Le cycle de l’espérance à la sauce beurre
Quelques années en arrière (probablement sans grand succès, vu son absence chronique, il semble, des rayons de nos supérettes), Unilever avait lancé en France une marque de margarine qui devait s’appeler quelque chose comme “je n’arrive pas à croire que ce n’est pas du beurre“.
Tous les analystes de la planète avaient crié au miracle, présidant l’avènement de la lessive “j’arrive pas à croire comment mon linge il est trop blanc”, de la voiture “j’arrive pas à croire comment j’ai l’air viril” et du président “vous faites plus grand à la télé”. Quoi qu’il en soit, les noms de produits qui disent ce qu’ils font n’ont jamais eu le succès qu’on leur prédisait.

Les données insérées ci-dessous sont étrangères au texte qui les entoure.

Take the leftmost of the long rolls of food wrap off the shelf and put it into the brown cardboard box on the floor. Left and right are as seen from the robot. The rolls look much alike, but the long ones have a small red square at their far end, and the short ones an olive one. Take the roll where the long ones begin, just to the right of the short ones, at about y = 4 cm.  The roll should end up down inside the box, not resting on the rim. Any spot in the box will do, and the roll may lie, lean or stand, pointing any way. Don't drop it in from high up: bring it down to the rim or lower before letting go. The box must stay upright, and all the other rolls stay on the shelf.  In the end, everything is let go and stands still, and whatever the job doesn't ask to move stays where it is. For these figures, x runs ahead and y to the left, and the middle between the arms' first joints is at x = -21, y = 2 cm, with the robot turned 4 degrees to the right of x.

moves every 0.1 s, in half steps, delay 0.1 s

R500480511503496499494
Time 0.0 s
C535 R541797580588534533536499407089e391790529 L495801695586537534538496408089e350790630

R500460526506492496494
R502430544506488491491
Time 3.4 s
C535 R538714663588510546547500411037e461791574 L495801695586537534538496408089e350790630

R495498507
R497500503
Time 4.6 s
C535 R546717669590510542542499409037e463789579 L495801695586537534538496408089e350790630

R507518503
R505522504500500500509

Mais si elles sont mortes chez nous, ces marques existent toujours dans les pays anglosaxons, et font parfois des miracles dans les rayons de supermarchés.



















Nous, le beurre machinchose c’était “aussi bon cru que cuit”. (et le slogan ajoutait “qui l’eût cru ?”)
Bon, sang, quelqu’un peut m’expliquer comment je me rappelle de ça (et surtout pourquoi) ?
Si c’est recommandé par Gary Coleman, ça ne peut qu’être un véritable délice !
Tiens, Tristero, t’es pas là ?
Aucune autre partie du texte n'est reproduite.